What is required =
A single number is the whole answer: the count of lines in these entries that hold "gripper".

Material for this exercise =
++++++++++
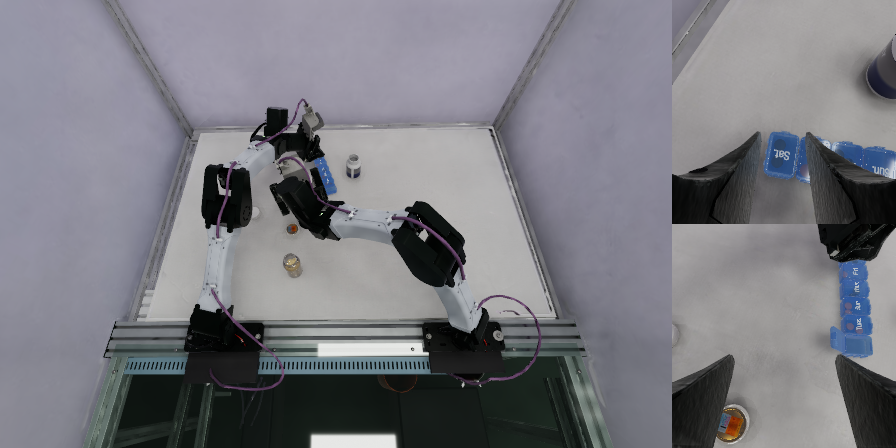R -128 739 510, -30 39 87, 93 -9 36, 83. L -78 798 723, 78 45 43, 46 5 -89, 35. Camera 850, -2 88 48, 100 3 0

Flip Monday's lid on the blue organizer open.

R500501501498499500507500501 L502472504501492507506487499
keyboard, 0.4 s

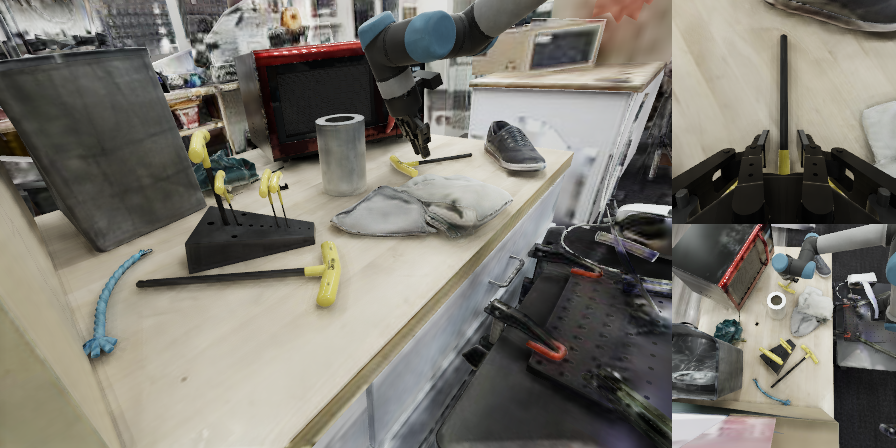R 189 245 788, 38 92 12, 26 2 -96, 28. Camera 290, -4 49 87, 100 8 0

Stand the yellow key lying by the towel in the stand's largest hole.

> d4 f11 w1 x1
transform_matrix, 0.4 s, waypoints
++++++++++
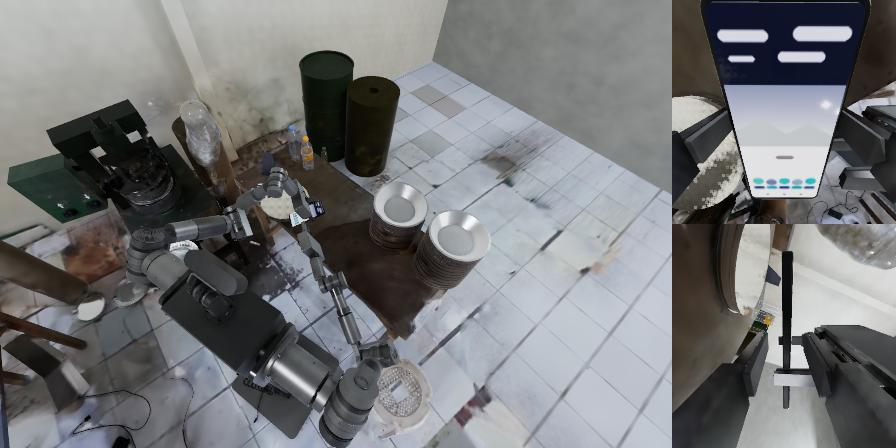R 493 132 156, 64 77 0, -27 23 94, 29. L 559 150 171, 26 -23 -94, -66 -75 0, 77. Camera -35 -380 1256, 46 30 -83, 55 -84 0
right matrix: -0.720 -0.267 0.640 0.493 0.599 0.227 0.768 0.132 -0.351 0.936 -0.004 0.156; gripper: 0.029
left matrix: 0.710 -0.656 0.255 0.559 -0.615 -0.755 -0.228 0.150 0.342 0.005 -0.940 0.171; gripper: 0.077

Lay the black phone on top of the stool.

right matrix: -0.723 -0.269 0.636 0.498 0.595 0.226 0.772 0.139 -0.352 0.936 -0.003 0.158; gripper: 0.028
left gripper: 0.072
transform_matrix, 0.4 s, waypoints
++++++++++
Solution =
4